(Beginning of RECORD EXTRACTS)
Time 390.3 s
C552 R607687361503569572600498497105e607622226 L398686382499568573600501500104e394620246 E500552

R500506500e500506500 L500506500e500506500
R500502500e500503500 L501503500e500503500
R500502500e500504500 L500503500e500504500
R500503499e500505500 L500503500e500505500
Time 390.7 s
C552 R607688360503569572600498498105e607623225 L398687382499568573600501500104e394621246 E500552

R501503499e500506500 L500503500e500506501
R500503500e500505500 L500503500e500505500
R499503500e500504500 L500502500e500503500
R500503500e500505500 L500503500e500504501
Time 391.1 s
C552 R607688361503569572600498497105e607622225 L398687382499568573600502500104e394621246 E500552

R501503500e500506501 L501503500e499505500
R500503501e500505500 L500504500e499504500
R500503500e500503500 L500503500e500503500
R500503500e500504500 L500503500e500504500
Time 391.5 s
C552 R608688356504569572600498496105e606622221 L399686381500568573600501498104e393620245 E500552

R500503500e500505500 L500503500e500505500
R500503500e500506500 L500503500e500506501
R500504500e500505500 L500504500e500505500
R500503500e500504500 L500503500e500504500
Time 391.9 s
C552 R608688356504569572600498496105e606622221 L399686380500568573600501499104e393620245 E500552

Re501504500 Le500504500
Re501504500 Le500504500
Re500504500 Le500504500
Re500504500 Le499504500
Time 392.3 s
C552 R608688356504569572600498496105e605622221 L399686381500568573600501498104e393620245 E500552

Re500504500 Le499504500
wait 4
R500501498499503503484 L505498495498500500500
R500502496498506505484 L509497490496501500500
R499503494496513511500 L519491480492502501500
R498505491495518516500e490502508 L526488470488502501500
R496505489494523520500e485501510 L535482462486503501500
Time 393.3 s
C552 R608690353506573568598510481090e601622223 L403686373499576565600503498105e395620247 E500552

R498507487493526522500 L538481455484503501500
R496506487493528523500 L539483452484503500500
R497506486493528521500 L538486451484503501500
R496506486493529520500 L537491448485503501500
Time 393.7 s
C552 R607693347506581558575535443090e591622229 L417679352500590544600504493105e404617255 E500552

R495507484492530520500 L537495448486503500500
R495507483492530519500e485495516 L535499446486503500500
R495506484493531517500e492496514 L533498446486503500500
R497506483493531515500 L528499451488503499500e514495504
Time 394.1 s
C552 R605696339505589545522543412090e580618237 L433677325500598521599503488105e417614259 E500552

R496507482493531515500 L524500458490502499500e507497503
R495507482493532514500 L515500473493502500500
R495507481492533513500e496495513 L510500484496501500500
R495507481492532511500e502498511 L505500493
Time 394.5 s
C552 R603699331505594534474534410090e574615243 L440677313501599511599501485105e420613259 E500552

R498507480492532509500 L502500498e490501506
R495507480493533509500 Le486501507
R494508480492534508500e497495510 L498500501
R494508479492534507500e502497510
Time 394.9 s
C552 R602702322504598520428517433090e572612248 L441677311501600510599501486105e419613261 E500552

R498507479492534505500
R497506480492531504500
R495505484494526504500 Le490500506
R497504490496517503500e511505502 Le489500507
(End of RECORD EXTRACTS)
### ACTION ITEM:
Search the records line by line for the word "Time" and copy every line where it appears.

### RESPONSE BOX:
Time 390.3 s
Time 390.7 s
Time 391.1 s
Time 391.5 s
Time 391.9 s
Time 392.3 s
Time 393.3 s
Time 393.7 s
Time 394.1 s
Time 394.5 s
Time 394.9 s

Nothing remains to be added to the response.